For this reason we will be using a PHP script on the top of each page (free and restricted) that will check whether a visitor is already registered or not, based on a cookie.

I would appreciate if you could share your experiences on how Googlebot will probably behave on this major change of content structure and how we could be sure that all the pages (can we confirm it for restricted pages also?) will be crawled, so we will not loose our high ranking.

Thanks for all your help!

kaled

10:50 pm on Oct 4, 2004 (gmt 0)

WebmasterWorld Senior Member 10+ Year Member



Well, I imagine you'll want to switch off caching by Google for starters. This can only be done with a robots meta tag in the <head>. The required value is something like NOCACHE, but I'm half asleep and I don't think that's quite right.

Kaled.

aris1970

8:03 am on Oct 5, 2004 (gmt 0)

10+ Year Member



Any thoughts on this issue?

Our website has 15,000+ pages of unique content, so we want to be sure that members-only content will not result in not-crawling by Google.

Thanks

aris1970

1:53 pm on Oct 6, 2004 (gmt 0)

10+ Year Member



I thought that Google crawling of member-only content would be an issue that many friends here would have faced before...

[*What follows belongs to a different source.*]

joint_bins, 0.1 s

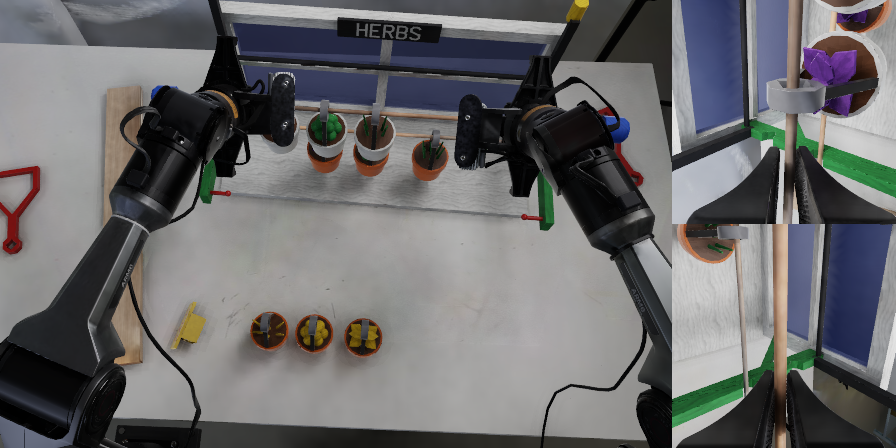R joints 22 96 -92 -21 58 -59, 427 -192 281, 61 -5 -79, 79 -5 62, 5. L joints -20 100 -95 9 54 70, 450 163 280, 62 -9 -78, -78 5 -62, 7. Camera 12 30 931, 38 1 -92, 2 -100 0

Anyway, I am still trying to find some friends to share their experiences on this.

Thanks

Sanenet

2:01 pm on Oct 6, 2004 (gmt 0)

WebmasterWorld Senior Member 10+ Year Member



If you can only access those page via a login form, then Google won't crawl / display ads for those pages (it won't be able to access them).

Otherwise, nothing much should change if you are only adding a line with the username.

aris1970

2:19 pm on Oct 6, 2004 (gmt 0)

10+ Year Member



Thanks for your feedback Sanenet.

Is there any way to leave specially Googlebot to crawl the pages that require login?

kaled

5:11 pm on Oct 6, 2004 (gmt 0)

WebmasterWorld Senior Member 10+ Year Member



If you wish to allow googlebot to crawl member-only pages you will have to test the environment variable "HTTP_USER_AGENT" and treat user-agent strings that contain 'googlebot' as members.
Alternatively, you could test the ip address instead of user-agent.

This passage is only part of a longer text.